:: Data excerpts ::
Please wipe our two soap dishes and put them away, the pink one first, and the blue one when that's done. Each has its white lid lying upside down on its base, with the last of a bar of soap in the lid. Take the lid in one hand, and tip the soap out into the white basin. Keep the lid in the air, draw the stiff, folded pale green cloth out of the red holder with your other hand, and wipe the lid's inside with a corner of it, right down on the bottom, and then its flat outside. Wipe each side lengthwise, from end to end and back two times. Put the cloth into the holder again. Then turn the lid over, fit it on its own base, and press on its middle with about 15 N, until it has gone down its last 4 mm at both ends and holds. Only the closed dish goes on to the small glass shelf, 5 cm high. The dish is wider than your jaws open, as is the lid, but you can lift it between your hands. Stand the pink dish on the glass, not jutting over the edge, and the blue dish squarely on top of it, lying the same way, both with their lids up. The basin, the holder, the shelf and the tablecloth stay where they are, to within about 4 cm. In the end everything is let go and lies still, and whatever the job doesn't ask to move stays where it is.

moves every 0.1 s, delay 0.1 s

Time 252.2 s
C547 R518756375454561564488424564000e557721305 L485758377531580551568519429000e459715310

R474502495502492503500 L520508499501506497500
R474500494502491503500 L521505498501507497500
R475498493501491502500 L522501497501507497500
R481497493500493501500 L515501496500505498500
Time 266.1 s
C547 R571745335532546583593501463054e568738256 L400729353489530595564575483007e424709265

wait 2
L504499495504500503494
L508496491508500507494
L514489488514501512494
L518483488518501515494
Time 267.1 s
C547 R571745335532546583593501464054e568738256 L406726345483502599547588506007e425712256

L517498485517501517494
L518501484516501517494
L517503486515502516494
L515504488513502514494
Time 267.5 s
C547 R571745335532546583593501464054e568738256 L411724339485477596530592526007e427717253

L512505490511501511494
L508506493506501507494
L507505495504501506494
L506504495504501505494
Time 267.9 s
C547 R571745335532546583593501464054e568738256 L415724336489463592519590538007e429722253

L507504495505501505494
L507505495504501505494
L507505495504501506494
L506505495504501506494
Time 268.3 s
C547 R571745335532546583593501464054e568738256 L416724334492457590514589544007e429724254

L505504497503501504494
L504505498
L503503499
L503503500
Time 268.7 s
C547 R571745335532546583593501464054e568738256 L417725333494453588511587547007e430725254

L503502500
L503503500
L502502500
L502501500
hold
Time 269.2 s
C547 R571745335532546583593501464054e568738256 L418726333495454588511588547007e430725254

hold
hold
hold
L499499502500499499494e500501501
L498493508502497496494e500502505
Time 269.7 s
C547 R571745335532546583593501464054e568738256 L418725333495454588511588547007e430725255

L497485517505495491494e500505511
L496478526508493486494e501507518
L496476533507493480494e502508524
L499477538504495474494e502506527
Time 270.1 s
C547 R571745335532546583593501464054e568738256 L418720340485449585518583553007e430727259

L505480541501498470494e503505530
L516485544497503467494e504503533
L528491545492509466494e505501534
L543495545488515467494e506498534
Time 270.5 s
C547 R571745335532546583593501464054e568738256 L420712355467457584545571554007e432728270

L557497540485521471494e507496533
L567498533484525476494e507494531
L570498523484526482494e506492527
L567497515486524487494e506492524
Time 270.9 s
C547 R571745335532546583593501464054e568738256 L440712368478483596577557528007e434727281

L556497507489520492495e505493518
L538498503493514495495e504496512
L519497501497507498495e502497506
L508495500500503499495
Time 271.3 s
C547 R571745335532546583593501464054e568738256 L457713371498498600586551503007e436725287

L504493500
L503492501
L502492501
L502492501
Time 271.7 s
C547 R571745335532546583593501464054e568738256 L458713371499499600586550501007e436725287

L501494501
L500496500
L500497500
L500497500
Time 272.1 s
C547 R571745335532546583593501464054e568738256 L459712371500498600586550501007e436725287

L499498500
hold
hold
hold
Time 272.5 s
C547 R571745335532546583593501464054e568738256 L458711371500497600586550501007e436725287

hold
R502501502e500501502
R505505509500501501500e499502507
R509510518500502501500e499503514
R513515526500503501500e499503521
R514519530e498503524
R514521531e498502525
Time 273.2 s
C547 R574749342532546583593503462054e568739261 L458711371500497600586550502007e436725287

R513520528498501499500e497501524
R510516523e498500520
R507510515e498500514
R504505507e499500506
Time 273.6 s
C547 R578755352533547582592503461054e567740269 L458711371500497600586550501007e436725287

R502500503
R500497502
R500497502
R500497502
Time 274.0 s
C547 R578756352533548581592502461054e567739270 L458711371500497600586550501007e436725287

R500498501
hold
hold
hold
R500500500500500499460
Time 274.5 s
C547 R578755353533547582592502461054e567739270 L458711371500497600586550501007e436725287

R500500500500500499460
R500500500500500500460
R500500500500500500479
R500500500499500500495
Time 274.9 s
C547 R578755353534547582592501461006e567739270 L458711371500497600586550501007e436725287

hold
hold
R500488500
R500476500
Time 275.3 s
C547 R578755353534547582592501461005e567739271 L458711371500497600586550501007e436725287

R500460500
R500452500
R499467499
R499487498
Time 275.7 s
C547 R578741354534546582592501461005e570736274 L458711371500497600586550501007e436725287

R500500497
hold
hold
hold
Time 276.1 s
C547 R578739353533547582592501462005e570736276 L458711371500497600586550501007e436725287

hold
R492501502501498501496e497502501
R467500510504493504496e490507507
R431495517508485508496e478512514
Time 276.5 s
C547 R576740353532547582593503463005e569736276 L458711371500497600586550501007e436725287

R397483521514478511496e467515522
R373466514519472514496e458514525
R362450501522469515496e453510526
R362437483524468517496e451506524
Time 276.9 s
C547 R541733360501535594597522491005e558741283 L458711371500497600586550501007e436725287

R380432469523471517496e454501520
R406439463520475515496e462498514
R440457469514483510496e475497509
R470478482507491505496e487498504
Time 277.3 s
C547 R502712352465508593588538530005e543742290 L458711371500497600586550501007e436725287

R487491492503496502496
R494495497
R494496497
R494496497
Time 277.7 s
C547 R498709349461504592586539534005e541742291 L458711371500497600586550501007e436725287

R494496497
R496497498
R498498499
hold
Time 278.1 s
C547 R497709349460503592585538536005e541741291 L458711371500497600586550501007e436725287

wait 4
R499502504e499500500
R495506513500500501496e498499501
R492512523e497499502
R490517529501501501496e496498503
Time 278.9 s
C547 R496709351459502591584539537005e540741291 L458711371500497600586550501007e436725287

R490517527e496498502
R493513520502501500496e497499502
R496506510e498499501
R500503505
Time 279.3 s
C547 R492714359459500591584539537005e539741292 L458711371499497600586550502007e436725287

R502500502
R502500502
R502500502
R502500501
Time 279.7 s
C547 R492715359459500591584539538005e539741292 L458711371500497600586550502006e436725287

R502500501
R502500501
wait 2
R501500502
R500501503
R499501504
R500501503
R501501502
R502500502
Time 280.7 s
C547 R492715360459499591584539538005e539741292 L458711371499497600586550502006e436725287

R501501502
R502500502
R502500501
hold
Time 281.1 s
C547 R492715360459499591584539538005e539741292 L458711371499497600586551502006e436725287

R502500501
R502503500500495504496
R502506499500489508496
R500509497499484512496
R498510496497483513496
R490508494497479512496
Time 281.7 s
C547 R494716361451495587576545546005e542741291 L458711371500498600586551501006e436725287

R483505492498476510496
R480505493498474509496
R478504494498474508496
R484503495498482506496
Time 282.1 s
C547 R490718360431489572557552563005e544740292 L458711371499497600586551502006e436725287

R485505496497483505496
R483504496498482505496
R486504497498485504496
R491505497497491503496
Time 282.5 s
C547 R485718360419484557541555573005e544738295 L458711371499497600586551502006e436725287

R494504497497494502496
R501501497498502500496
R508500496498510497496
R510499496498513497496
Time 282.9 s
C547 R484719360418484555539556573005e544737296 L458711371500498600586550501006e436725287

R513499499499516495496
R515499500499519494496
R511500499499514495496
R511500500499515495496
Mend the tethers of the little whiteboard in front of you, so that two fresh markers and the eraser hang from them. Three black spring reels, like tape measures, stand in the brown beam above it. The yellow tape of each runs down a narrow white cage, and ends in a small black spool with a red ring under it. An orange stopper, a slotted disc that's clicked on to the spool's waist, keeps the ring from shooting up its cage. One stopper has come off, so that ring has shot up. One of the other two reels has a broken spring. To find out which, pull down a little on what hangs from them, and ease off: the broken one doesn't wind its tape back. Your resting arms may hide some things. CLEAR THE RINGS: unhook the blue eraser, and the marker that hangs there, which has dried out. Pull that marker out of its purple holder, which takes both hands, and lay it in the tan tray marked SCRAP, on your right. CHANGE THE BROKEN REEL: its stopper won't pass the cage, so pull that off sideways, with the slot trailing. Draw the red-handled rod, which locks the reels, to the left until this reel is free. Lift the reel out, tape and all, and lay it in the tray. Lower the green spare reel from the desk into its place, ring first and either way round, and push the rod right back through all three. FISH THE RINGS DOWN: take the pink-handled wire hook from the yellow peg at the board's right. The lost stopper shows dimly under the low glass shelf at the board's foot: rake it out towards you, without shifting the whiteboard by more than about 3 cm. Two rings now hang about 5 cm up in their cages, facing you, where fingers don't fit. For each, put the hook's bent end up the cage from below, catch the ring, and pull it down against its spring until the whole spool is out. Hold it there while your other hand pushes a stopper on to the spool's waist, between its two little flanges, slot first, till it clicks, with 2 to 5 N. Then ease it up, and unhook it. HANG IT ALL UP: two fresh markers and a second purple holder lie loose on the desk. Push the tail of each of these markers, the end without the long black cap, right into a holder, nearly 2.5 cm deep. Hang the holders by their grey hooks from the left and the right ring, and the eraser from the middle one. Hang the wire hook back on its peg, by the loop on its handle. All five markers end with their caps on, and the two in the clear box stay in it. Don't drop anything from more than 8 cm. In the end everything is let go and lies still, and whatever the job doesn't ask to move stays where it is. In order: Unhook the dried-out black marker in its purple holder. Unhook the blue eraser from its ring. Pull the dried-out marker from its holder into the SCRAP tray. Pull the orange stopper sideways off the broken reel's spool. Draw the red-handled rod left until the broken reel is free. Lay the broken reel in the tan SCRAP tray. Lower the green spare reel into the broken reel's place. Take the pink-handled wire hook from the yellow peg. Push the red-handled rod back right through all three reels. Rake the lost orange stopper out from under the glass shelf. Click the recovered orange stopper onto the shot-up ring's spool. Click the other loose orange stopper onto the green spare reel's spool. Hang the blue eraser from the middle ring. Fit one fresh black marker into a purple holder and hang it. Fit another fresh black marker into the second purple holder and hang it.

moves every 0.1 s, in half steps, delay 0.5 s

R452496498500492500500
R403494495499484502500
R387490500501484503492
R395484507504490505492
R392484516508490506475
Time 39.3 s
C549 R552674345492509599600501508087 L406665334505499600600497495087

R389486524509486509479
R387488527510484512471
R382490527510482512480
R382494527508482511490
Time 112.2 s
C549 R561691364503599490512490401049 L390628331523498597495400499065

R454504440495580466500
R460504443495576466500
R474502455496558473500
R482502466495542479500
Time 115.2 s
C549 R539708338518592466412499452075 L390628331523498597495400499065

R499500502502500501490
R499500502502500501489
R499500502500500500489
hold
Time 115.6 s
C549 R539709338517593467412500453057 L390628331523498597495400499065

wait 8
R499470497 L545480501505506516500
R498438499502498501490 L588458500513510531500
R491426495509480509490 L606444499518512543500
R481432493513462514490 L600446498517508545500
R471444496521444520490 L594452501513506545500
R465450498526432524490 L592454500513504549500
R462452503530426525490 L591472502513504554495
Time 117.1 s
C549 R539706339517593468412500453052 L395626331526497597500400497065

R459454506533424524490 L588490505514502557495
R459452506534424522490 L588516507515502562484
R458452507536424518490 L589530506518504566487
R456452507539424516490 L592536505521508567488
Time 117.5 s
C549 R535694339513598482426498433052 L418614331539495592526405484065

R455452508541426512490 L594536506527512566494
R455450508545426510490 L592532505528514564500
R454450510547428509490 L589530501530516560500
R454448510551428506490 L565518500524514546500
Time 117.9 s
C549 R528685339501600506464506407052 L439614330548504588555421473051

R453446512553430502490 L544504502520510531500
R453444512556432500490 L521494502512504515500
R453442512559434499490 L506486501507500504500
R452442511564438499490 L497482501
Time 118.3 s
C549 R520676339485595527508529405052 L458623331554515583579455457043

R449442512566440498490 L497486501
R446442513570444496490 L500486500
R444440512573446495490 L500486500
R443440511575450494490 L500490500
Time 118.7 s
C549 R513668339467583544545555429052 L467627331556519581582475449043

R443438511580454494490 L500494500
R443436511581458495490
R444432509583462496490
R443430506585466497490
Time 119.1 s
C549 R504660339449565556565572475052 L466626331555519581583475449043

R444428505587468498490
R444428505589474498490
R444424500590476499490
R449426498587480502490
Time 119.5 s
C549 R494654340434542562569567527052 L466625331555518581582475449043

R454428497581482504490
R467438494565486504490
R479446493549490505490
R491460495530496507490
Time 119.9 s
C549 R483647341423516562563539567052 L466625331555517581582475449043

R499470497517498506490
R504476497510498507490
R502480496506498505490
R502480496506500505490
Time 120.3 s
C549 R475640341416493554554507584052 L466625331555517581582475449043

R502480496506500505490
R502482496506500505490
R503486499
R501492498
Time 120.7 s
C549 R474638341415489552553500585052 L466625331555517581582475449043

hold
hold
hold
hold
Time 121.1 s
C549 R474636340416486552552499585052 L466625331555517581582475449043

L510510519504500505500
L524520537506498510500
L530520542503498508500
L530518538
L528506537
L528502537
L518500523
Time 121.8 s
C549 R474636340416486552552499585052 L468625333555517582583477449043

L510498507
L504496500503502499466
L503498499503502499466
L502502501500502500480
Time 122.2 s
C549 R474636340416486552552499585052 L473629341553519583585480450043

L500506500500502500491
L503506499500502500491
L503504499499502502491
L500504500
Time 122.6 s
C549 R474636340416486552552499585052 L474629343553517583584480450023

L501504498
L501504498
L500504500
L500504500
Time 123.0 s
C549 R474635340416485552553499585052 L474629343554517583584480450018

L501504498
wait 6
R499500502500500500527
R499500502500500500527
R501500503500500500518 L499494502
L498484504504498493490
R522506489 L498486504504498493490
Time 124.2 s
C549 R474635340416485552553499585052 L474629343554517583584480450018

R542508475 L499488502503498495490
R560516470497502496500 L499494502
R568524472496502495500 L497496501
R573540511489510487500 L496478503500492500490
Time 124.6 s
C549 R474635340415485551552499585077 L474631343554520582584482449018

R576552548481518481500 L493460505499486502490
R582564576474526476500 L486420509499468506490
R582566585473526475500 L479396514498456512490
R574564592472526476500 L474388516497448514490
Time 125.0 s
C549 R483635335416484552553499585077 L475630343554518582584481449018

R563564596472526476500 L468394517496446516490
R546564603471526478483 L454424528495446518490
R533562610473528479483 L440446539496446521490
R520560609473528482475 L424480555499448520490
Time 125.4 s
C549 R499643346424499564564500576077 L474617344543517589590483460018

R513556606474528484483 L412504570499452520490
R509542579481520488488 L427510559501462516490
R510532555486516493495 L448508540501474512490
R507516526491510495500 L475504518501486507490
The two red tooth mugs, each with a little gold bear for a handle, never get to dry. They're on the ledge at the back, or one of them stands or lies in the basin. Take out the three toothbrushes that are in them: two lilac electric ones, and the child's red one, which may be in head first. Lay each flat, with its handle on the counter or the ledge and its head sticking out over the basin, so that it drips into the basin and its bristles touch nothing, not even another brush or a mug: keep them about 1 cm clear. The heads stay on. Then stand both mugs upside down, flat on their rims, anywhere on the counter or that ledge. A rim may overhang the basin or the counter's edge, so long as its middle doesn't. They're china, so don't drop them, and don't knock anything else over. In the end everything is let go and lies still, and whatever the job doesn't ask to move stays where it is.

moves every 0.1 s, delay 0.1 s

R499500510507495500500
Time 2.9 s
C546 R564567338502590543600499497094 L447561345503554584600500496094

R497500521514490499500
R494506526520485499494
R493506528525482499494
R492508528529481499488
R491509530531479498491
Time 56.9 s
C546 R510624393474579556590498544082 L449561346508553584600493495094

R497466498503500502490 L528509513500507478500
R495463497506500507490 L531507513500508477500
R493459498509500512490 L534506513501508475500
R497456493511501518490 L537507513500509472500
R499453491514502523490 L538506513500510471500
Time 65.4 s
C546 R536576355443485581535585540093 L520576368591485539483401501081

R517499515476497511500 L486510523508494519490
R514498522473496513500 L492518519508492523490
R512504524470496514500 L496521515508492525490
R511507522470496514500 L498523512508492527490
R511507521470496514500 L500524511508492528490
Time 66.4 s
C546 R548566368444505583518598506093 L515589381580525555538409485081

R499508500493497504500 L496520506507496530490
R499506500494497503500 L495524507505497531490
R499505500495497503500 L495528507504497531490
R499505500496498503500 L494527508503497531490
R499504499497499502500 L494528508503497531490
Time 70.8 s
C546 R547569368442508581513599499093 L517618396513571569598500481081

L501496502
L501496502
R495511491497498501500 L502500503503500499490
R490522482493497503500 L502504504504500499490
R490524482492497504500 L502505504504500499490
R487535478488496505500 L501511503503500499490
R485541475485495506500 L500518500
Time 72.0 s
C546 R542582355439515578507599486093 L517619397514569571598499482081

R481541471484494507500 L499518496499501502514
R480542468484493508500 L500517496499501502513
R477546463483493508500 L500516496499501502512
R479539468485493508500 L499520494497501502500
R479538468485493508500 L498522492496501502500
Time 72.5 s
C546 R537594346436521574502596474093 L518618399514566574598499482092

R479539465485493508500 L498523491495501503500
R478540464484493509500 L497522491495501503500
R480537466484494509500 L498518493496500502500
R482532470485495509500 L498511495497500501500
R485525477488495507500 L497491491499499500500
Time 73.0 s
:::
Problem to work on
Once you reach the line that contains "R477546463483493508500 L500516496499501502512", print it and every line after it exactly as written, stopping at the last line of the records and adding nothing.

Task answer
R477546463483493508500 L500516496499501502512
R479539468485493508500 L499520494497501502500
R479538468485493508500 L498522492496501502500
Time 72.5 s
C546 R537594346436521574502596474093 L518618399514566574598499482092

R479539465485493508500 L498523491495501503500
R478540464484493509500 L497522491495501503500
R480537466484494509500 L498518493496500502500
R482532470485495509500 L498511495497500501500
R485525477488495507500 L497491491499499500500
Time 73.0 s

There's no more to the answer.